The Supreme Court held that, absent a survey, HHS could not vary the reimbursement rates for different groups of hospitals. If HHS wishes to vary the reimbursement rates among hospital types, it must conduct an Option One survey. The Court concluded that, under the statute, HHS acted unlawfully. The Supreme Court remanded the case to lower courts for further proceedings subject to its ruling.

Lingering Questions

The Court’s ruling leaves a number of questions in its wake.

  • Remedies for 340B Hospitals. It is unclear what remedies 340B hospitals may be entitled to for the cuts in 2018 and 2019 as well as subsequent years. Not all hospitals affected by the reimbursement cuts filed claims appeals. (In fact, MACs notified hospitals not to file appeals because they would be dismissed as federal law prohibits appeals of OPPS rates). Whether all 340B hospitals are entitled to remedies, or just those who appealed, is currently unknown. Hospitals should continue to monitor lower court rulings on this case to better understand what their remedies will be. There should be a public notice-and-comment period on this question as part of the 2023 OPPS rate setting process to ensure widespread input from stakeholders. Moreover, some hospitals are considering filing claims without the “JG modifier” that identifies the claims as 340B drug purchases. Those hospitals also might file a notice of protest for their list of 340B claims. Is this burdensome process necessary? Time will tell.

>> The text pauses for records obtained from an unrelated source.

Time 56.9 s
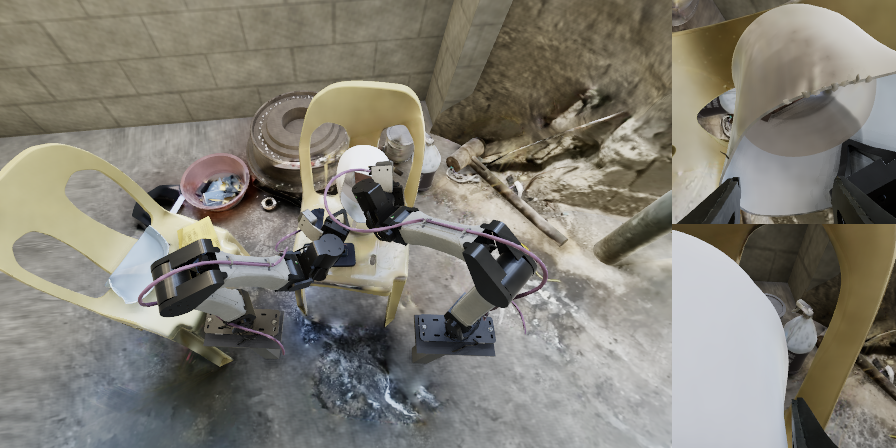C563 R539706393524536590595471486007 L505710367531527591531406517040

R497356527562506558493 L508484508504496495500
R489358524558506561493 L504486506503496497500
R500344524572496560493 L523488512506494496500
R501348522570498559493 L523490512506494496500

  • Budget Neutrality. The relevant statute must be applied in a budget-neutral way. Budget neutrality provisions require the savings from the reduced reimbursement rate be redistributed for other outpatient services. If 340B hospitals are to be reimbursed for the unlawful reduced payments in 2018 and 2019, the funds for these corrected payments may come from recouping excess payments made to all hospitals (including the 340B hospitals) for all other OPPS services during those years. CMS could also reduce OPPS rates paid to all hospitals in future year(s) and use the savings to reimburse 340B hospitals. HHS also might convince Congress to provide them with additional funding.
  • The 2020 Survey. How HHS will reimburse for 340B drugs in future years is unclear. HHS conducted a survey in 2020 (after the litigation was filed) and initially proposed to further reduce the 2021 drug rates for 340B hospitals to 28.7% but it did not adopt the proposed further rate reduction. Questions remain as to how relevant the 2020 data is given the changes hospitals have faced throughout the COVID-19 pandemic and whether HHS may rely on this outdated information. We can expect legal challenges should CMS attempt to use this data.

Conclusion

The Supreme Court’s ruling, while favorable to 340B hospitals, raises many questions. When CMS releases the 2023 proposed OPPS rule stakeholders hopefully will have a better understanding of how CMS intends to respond to the Court’s decision. Hospitals should continue to monitor the proposed OPPS rule and the lower court’s handling of this case, particularly as it pertains to remedies, in order to get a better idea of the anticipated revenue. Although the 2023 proposed OPPS rule should be released soon, it likely will be months, if not years, and possibly more litigation, before the full impact of the decision is known. 


[1] Medicare Prescription Drug, Improvement and Modernization Act of 2003, 117 Stat. 2066, 42 U.S.C. § 1395(l)(t)(14)

DISCLAIMER: Because of the generality of this update, the information provided herein may not be applicable in all situations and should not be acted upon without specific legal advice based on particular situations.